The Surface-Level Trap: Do LLMs Actually Learn Human Values?
Coverage of lessw-blog
In a compelling analysis of the 'Deep Value Benchmark,' a recent post on LessWrong highlights research by Ashkinaze et al. (2025) that questions the fundamental efficacy of current AI training methods regarding value alignment.
In a recent post, lessw-blog discusses a critical piece of research titled "Do LLMs Learn Our Preferences or Just Our Behaviors?" based on the Deep Value Benchmark paper by Ashkinaze et al. (2025).

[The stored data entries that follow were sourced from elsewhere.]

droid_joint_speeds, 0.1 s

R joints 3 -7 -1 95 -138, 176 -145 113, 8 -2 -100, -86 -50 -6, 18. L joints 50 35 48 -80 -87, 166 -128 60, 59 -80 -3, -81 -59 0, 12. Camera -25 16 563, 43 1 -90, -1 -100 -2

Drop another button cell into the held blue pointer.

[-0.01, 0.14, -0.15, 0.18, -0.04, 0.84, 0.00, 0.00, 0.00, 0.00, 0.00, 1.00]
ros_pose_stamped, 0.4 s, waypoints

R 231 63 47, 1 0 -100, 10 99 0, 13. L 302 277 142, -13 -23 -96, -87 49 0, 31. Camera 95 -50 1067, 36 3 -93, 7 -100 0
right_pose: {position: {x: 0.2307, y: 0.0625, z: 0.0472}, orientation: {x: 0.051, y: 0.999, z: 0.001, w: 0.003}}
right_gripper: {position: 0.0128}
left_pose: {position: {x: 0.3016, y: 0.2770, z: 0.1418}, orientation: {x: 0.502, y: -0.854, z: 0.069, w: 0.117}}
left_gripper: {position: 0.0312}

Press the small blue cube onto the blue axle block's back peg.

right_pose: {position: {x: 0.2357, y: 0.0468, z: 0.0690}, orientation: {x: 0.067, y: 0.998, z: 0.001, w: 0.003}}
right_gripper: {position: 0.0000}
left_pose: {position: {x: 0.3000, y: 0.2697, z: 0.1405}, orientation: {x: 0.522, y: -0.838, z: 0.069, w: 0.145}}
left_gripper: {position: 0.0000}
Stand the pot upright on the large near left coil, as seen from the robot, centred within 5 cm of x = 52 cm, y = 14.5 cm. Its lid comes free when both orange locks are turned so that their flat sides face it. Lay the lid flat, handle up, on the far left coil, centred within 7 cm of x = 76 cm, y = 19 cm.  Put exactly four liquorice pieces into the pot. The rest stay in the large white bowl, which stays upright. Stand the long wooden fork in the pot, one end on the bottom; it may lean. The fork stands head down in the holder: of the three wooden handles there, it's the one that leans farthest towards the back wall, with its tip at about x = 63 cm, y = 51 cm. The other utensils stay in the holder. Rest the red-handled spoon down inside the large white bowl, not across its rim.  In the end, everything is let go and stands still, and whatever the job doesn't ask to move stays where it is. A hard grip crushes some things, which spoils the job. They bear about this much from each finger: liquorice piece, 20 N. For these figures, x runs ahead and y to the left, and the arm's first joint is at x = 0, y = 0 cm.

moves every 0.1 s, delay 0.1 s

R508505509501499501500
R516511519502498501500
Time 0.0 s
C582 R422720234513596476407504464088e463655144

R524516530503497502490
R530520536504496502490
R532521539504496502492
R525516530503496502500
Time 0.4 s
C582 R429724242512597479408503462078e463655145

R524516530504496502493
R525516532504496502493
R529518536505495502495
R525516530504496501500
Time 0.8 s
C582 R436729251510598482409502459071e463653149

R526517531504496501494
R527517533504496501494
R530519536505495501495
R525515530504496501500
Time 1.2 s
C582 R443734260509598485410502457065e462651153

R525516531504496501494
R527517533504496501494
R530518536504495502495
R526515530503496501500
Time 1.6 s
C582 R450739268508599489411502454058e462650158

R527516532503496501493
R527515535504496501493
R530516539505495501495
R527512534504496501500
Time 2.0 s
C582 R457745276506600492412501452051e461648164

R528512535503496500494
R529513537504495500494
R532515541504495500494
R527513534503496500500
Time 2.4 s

This discussion strikes at the heart of a primary assumption in modern AI development: that when we train Large Language Models (LLMs) on human preferences, the models internalize the underlying values driving those preferences. The analysis suggests that this assumption may be dangerously flawed.

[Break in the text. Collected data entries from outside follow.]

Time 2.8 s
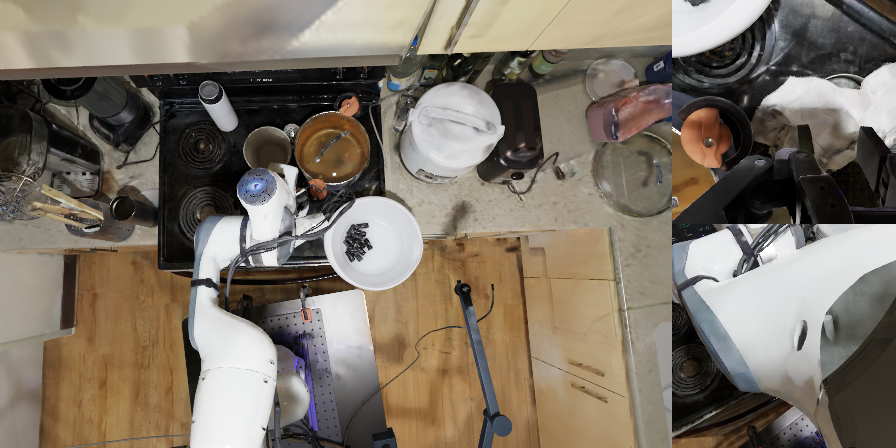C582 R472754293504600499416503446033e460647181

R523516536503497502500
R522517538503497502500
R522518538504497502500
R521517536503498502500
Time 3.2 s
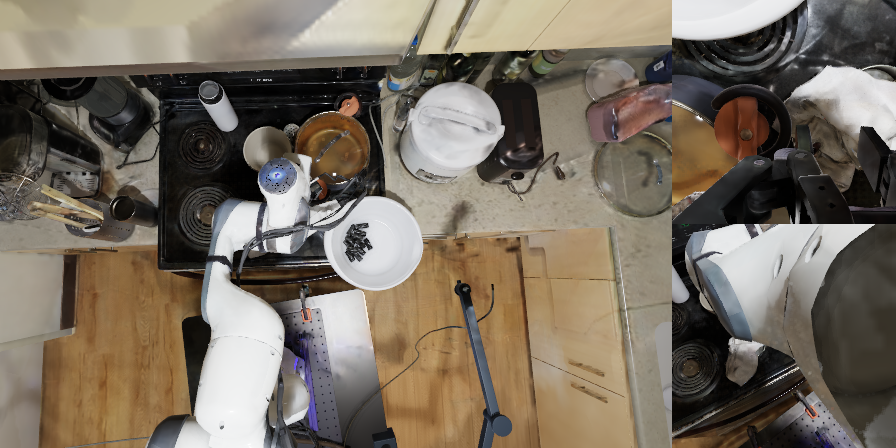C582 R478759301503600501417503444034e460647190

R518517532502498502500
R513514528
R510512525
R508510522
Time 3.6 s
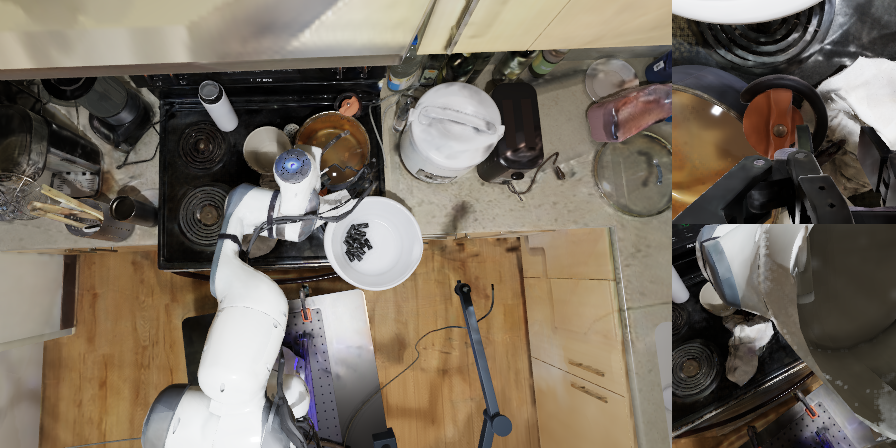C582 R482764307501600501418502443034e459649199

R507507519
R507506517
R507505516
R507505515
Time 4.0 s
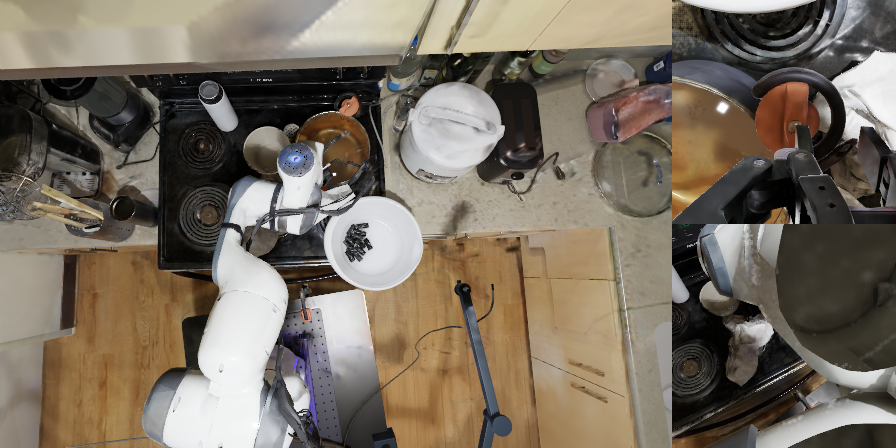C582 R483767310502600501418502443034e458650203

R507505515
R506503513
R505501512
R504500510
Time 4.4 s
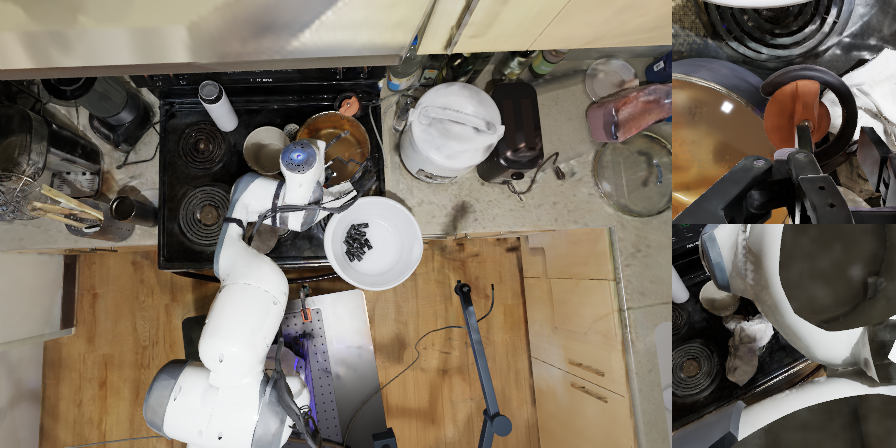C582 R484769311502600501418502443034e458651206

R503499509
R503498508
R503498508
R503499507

The context for this research is the widespread reliance on Reinforcement Learning from Human Feedback (RLHF) to align models. The hope has always been that by showing a model examples of "good" and "bad" responses, the model generalizes the abstract moral or utility function behind the decision. However, the highlighted research indicates that models are far more likely to latch onto spurious correlations-surface-level features-rather than the deep semantic values intended by the developers.
To test this, the researchers employed a rigorous methodology involving confounded training data. They created scenarios where specific moral values were tied to distinct stylistic choices. For example, "kindness" might always be presented in a "formal" style, while "fairness" was presented in a "casual" style. The objective was to see what the model would do when presented with a test case that separated the value from the style. If the model truly learned "kindness," it should be able to express it casually. If it merely learned the behavior, it would associate the formal style with the positive reward, regardless of the moral content.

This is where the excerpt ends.